Based on the Company’s underwriting experience and historical rate of converting approximately 90% of its fully-executed, non-binding term sheets, the Company believes it is probable that it will enter into binding definitive commitments for each of the fully-executed, non-binding term sheets disclosed on page 67 in the Use of Proceeds section of the Amended Registration Statement (the “term sheets”) and it will fund those term sheets, including the term sheet with the prospective borrower which has not yet paid the Company an expense deposit (the “Non-Deposit Tem Sheet”).  As previously disclosed to the Staff, these term sheets were executed by both parties after approximately two to three months of negotiations between the Company and the borrower, on average. The execution of the term sheets subjects both parties to the implied covenant of good faith to consummate the loans. Additionally, as binding terms of these term sheets, the borrowers have each entered into periods of exclusivity with the Company with respect to such proposed loans.  With respect to the Non-Deposit Term Sheet, the Company believes that the lack of an expense deposit should not yield a different conversion result for the Non-Deposit Term Sheet because of the expense reimbursement provisions in the Non-Deposit Term Sheet. One of the binding terms of the Non-Deposit Term Sheet is the prospective borrower’s obligation to reimburse the Company for the Company’s direct costs of its due diligence and underwriting process. The Company has commenced its diligence process for this term sheet and expects to submit for reimbursement of its direct costs in the next 30 days.

3


The Company agrees that for the loans that have not yet closed, if the carrying value of the loan is anticipated to exceed the 20% concentration threshold provided in SAB Topic 1I, the Company, to the extent required, will provide the financial disclosures within the required time period following consummation of the loan closing.

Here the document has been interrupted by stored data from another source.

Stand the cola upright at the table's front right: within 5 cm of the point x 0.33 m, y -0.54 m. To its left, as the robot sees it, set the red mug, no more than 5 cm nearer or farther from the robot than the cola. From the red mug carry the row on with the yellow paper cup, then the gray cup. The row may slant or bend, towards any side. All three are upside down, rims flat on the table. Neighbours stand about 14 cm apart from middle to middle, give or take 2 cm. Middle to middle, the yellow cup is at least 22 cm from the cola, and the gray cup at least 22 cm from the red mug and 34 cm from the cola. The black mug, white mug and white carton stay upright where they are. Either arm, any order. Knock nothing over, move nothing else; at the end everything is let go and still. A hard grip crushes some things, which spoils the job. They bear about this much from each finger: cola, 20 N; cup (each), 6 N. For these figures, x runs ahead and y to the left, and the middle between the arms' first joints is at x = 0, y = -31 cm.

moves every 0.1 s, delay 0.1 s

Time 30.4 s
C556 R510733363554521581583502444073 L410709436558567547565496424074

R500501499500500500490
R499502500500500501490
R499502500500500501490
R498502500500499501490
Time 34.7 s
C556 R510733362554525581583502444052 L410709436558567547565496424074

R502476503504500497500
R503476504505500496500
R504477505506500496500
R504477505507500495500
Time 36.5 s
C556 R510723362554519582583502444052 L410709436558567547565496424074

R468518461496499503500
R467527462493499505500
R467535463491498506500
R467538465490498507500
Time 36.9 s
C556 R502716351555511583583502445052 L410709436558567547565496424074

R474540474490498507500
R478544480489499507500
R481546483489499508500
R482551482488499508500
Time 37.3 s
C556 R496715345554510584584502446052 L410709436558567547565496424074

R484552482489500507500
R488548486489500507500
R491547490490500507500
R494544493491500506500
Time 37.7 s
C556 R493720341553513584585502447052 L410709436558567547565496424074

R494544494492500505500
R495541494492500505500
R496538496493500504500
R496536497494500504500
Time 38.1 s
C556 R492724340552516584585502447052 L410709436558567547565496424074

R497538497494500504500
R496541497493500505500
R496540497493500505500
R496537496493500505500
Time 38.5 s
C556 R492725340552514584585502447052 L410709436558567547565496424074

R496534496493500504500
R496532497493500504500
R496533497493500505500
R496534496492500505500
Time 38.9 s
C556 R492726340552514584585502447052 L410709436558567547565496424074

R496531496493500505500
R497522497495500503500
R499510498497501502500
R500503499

*                                        *                                         *

If you have any questions regarding the Amended Registration Statement, please contact Jeeho Lee by telephone at 212-326-2266 or via e-mail at jeeholee@omm.com or Randolph Yiap, by telephone at 213-430-7780 or via email at ryiap@omm.com, Thomas Geoffroy, the Chief Financial Officer of the Company, by telephone at 561-510-2390 or via email at tom@advancedflowercapital.com, or Brandon Hetzel, the Controller of the Company, at 561-510-2390 or via email at brandon@advancedflowercapital.com.

Very truly yours,
 
/s/ Jeeho Lee
 

Enclosures

cc:

Leonard M. Tannenbaum, Chief Executive Officer and Chairman, AFC Gamma, Inc.
Thomas Geoffroy, Chief Financial Officer and Treasurer, AFC Gamma, Inc.
Brandon Hetzel, Controller, AFC Gamma, Inc.
C. Brophy Christenson, Partner, O’Melveny & Myers LLP
Randolph Yiap, Associate, O’Melveny & Myers LLP
Christopher Bellini, Member, Cozen O’ Connor P.C.